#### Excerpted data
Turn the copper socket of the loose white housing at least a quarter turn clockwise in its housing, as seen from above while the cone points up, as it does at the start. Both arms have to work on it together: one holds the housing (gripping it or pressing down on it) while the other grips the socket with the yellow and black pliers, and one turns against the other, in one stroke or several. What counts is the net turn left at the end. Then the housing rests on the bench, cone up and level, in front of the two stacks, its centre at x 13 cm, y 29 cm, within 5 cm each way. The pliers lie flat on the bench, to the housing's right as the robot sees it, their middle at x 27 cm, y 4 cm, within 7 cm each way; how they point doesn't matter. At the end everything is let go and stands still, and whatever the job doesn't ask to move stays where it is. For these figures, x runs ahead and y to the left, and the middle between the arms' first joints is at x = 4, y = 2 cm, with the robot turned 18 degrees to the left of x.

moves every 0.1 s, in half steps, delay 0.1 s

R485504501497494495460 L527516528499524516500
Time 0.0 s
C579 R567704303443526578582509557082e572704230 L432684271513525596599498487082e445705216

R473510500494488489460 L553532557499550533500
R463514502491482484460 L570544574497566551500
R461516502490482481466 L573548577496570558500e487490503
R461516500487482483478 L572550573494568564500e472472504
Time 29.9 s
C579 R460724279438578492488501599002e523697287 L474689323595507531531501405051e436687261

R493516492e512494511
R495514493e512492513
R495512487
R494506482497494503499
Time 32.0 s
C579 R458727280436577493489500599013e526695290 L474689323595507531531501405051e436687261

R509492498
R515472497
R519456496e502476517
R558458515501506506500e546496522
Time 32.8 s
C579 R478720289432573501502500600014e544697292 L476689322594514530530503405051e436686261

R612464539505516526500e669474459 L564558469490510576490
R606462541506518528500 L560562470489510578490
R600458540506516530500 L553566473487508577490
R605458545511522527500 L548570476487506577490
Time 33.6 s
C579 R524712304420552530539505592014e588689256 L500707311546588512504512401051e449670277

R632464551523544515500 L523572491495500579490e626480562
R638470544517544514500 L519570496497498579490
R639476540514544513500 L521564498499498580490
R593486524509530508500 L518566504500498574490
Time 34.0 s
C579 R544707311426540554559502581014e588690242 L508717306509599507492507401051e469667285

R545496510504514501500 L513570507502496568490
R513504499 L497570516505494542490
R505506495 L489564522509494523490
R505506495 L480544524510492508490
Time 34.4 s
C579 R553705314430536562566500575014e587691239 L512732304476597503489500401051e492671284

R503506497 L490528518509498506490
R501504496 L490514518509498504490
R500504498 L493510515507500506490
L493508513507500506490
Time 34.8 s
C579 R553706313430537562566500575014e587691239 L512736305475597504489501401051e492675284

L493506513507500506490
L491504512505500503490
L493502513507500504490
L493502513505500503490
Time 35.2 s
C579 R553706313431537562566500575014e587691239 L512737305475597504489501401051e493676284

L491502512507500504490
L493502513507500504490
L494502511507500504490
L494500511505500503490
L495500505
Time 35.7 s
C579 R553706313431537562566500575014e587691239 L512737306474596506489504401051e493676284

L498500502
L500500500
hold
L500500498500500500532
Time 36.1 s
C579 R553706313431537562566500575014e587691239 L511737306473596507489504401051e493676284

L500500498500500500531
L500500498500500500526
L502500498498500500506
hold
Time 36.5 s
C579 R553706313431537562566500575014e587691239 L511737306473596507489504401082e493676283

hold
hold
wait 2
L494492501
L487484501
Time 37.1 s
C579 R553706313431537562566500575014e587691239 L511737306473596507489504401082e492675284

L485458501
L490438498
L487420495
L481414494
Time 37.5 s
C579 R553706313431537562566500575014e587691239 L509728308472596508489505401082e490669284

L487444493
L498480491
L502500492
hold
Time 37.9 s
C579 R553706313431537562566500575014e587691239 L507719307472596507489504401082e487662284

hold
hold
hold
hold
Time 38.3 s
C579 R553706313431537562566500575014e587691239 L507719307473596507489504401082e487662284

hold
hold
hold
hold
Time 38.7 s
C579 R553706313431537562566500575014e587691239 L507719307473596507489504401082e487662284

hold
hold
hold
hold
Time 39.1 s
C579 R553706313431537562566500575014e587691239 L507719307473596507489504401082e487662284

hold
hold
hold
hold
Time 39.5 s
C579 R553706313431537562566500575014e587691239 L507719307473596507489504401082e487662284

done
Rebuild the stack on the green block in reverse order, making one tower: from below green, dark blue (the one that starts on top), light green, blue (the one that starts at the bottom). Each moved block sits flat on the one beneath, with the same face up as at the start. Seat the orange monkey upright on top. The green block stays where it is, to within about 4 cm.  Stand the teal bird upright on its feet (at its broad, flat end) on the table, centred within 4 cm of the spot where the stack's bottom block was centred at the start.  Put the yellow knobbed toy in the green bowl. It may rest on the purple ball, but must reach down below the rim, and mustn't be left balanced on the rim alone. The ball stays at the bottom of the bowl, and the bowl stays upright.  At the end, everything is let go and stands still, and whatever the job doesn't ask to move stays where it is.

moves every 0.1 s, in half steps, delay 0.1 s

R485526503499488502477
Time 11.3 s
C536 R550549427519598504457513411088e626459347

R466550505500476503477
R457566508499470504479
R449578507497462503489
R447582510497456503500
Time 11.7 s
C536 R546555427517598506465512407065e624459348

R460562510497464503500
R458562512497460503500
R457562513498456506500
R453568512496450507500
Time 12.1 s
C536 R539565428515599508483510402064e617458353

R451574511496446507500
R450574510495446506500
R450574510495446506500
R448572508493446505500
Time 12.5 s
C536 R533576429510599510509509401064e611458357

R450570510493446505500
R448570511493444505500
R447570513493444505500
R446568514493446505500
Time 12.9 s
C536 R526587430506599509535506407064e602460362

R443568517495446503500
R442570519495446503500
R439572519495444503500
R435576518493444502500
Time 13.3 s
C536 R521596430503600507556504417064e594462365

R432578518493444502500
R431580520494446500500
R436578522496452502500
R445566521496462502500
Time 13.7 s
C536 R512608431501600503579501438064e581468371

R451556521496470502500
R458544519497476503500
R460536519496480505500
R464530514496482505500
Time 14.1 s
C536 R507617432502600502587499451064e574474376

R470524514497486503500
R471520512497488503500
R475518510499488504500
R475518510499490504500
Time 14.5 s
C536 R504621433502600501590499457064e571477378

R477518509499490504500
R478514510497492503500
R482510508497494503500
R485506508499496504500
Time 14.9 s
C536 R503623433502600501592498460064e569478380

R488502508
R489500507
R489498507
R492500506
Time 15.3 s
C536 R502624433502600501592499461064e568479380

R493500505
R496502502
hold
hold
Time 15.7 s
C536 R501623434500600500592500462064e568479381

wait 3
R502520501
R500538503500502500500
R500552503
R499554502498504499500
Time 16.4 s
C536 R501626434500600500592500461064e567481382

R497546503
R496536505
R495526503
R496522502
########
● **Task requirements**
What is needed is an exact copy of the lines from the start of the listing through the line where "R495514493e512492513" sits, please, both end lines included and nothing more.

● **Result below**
Turn the copper socket of the loose white housing at least a quarter turn clockwise in its housing, as seen from above while the cone points up, as it does at the start. Both arms have to work on it together: one holds the housing (gripping it or pressing down on it) while the other grips the socket with the yellow and black pliers, and one turns against the other, in one stroke or several. What counts is the net turn left at the end. Then the housing rests on the bench, cone up and level, in front of the two stacks, its centre at x 13 cm, y 29 cm, within 5 cm each way. The pliers lie flat on the bench, to the housing's right as the robot sees it, their middle at x 27 cm, y 4 cm, within 7 cm each way; how they point doesn't matter. At the end everything is let go and stands still, and whatever the job doesn't ask to move stays where it is. For these figures, x runs ahead and y to the left, and the middle between the arms' first joints is at x = 4, y = 2 cm, with the robot turned 18 degrees to the left of x.

moves every 0.1 s, in half steps, delay 0.1 s

R485504501497494495460 L527516528499524516500
Time 0.0 s
C579 R567704303443526578582509557082e572704230 L432684271513525596599498487082e445705216

R473510500494488489460 L553532557499550533500
R463514502491482484460 L570544574497566551500
R461516502490482481466 L573548577496570558500e487490503
R461516500487482483478 L572550573494568564500e472472504
Time 29.9 s
C579 R460724279438578492488501599002e523697287 L474689323595507531531501405051e436687261

R493516492e512494511
R495514493e512492513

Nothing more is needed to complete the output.